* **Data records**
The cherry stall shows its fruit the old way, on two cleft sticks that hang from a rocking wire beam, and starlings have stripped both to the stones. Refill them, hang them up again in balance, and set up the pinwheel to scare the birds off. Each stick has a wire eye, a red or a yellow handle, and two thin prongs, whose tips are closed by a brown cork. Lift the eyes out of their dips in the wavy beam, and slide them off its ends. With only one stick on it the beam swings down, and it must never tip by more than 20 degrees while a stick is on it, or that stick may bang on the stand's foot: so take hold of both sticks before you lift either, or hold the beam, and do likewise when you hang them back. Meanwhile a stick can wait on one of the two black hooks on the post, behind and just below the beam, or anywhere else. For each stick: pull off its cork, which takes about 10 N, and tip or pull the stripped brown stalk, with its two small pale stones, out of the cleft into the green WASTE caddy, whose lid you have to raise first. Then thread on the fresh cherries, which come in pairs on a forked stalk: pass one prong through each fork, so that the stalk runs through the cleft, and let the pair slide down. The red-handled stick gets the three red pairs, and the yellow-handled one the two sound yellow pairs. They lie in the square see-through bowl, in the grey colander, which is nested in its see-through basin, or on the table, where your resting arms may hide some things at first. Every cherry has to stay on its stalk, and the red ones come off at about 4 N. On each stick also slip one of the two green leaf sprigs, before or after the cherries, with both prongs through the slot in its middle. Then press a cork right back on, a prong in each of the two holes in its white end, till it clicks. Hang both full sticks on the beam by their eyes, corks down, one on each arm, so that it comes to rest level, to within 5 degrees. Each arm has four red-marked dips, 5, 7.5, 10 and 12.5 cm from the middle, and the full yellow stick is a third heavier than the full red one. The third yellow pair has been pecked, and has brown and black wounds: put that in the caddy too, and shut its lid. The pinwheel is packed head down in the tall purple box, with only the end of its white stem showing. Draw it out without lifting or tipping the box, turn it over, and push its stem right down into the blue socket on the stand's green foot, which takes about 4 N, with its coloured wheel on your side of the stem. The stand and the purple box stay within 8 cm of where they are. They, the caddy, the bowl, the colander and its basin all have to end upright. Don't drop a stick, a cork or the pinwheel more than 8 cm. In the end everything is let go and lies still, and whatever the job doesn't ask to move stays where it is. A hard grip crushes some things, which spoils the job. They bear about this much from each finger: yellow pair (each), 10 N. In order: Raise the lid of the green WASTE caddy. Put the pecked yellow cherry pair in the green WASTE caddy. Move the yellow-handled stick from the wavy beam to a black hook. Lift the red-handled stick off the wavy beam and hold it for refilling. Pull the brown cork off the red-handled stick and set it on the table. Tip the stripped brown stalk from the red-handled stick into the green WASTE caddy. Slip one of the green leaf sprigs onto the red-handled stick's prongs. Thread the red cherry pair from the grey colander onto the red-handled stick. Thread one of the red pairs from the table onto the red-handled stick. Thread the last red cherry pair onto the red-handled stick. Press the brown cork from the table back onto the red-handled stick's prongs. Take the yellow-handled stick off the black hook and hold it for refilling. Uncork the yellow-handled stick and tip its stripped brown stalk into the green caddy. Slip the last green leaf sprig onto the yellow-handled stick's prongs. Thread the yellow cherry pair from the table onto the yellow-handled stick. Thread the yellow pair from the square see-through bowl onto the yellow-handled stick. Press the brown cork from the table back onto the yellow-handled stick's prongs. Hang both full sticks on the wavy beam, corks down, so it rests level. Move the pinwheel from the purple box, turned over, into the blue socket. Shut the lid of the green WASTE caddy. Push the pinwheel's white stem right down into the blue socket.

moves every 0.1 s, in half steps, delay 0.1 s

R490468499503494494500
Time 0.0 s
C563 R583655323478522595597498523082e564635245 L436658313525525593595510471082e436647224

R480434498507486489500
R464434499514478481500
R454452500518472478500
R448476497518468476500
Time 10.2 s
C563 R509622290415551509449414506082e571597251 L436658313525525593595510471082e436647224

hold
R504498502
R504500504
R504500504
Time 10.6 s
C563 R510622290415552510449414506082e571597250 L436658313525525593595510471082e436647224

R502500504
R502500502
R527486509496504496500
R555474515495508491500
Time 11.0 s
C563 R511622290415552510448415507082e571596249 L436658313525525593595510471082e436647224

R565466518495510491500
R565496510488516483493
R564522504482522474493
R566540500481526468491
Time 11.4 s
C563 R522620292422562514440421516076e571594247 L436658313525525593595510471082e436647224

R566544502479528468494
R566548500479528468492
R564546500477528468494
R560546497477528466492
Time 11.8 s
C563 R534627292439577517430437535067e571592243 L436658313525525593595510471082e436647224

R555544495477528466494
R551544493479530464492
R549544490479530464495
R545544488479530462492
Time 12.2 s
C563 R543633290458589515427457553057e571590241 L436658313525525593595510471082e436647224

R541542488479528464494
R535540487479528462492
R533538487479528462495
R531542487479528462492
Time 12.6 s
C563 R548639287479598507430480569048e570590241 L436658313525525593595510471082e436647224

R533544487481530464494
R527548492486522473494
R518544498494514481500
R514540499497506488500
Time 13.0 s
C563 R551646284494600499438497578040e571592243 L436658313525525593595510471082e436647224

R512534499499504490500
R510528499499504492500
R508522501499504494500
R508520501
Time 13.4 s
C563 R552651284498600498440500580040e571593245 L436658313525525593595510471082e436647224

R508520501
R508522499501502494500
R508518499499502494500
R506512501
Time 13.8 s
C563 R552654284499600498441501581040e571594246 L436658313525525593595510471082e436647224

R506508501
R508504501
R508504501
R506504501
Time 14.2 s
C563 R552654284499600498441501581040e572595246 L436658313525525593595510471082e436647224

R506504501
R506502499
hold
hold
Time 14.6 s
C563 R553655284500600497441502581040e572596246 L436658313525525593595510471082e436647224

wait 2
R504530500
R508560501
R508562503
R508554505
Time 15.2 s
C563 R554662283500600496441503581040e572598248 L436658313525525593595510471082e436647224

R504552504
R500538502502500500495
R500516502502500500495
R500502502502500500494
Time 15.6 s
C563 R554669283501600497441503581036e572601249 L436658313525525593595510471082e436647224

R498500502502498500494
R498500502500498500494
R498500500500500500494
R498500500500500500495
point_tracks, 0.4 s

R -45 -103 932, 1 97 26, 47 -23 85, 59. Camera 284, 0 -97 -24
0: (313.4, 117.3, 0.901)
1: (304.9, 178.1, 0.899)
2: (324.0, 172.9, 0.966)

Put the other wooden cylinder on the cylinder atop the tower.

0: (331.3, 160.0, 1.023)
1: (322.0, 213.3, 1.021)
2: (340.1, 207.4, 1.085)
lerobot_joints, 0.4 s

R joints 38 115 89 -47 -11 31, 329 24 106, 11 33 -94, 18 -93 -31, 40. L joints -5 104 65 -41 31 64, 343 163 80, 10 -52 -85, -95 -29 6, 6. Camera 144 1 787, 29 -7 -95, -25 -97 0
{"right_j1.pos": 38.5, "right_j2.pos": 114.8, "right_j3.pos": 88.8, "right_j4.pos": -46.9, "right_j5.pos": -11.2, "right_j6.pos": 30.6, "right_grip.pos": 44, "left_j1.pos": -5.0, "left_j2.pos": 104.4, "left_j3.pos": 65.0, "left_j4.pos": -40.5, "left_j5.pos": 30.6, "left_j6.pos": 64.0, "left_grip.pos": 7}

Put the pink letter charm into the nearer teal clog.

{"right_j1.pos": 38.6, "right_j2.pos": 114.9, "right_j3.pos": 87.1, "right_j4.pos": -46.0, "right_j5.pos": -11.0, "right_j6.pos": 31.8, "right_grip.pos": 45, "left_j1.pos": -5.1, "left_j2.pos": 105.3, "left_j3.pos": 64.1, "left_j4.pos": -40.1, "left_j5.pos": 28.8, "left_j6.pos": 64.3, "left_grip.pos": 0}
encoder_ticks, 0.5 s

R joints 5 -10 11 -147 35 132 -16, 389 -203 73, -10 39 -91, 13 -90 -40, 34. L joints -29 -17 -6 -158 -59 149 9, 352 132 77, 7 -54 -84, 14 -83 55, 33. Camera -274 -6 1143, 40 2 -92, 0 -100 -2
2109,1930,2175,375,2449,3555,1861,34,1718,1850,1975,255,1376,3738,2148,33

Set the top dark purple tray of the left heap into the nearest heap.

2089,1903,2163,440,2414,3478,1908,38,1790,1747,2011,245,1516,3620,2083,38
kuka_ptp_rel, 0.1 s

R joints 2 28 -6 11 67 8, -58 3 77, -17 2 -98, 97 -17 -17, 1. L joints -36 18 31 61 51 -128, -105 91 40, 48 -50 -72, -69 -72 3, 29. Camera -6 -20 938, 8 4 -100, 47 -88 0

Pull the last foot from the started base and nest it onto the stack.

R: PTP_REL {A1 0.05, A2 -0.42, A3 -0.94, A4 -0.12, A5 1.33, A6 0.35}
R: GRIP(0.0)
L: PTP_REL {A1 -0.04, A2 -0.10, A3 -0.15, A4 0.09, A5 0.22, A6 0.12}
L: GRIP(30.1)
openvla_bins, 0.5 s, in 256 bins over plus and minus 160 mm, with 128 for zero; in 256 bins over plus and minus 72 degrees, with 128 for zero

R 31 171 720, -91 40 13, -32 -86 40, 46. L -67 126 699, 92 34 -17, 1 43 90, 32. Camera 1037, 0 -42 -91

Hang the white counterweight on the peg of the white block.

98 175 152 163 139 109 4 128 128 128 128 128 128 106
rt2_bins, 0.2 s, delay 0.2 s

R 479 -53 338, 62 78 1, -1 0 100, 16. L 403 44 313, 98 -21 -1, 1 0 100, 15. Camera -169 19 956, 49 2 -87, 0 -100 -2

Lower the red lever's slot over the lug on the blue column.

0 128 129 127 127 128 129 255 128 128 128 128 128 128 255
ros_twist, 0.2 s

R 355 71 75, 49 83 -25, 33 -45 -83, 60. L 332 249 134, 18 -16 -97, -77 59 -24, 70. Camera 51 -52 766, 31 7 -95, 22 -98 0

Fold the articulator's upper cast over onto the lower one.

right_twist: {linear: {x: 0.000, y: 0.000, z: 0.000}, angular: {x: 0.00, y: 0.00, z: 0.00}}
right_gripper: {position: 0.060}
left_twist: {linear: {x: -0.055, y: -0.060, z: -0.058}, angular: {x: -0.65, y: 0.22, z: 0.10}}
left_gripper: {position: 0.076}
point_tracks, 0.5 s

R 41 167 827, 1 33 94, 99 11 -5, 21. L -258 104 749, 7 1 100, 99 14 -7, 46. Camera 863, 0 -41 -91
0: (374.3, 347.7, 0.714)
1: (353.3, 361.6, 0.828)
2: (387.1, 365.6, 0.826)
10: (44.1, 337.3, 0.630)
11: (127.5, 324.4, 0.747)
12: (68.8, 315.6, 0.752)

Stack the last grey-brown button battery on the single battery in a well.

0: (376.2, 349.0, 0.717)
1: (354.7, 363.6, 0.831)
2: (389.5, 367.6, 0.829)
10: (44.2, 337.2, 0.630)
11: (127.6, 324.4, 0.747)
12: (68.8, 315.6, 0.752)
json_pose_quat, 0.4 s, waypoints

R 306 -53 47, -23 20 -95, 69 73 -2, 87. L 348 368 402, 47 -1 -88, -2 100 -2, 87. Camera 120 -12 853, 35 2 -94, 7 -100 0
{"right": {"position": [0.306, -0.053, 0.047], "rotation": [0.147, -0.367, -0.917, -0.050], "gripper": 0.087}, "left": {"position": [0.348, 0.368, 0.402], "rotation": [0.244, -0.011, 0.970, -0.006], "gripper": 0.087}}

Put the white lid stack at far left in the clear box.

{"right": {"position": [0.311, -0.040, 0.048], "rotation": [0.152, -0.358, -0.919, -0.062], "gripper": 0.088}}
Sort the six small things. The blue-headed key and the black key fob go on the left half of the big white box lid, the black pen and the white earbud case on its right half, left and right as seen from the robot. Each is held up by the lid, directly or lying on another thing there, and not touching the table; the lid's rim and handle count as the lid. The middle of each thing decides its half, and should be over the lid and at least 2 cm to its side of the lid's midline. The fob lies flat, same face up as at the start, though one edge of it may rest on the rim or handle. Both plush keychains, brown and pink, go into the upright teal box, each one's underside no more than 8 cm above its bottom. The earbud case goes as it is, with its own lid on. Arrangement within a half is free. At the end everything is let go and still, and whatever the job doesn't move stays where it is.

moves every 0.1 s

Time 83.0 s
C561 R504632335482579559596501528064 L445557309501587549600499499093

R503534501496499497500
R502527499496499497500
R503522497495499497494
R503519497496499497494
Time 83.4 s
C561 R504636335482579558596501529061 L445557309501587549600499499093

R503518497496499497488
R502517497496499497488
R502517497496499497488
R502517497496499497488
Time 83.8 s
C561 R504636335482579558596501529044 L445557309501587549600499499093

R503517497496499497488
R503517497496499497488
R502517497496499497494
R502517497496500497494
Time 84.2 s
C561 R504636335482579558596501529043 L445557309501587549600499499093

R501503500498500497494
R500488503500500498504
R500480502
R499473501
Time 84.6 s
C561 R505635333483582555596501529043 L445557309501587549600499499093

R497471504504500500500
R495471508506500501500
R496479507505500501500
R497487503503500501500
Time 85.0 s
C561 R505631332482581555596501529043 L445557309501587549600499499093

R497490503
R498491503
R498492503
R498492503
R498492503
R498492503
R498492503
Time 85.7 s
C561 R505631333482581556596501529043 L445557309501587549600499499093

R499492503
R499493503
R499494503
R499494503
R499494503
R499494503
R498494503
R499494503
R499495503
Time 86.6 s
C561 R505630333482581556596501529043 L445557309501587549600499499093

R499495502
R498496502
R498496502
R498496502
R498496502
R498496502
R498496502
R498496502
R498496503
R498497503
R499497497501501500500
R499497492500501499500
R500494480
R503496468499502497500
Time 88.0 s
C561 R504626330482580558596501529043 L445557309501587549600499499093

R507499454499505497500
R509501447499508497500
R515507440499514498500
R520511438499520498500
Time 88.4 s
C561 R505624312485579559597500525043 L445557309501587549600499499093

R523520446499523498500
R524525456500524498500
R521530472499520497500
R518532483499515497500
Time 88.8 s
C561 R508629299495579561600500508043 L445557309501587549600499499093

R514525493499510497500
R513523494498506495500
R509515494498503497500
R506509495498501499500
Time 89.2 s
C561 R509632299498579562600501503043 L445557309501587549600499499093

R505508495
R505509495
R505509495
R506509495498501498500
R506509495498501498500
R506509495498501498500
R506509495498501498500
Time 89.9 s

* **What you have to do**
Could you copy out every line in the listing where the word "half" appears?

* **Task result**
moves every 0.1 s, in half steps, delay 0.1 s
Sort the six small things. The blue-headed key and the black key fob go on the left half of the big white box lid, the black pen and the white earbud case on its right half, left and right as seen from the robot. Each is held up by the lid, directly or lying on another thing there, and not touching the table; the lid's rim and handle count as the lid. The middle of each thing decides its half, and should be over the lid and at least 2 cm to its side of the lid's midline. The fob lies flat, same face up as at the start, though one edge of it may rest on the rim or handle. Both plush keychains, brown and pink, go into the upright teal box, each one's underside no more than 8 cm above its bottom. The earbud case goes as it is, with its own lid on. Arrangement within a half is free. At the end everything is let go and still, and whatever the job doesn't move stays where it is.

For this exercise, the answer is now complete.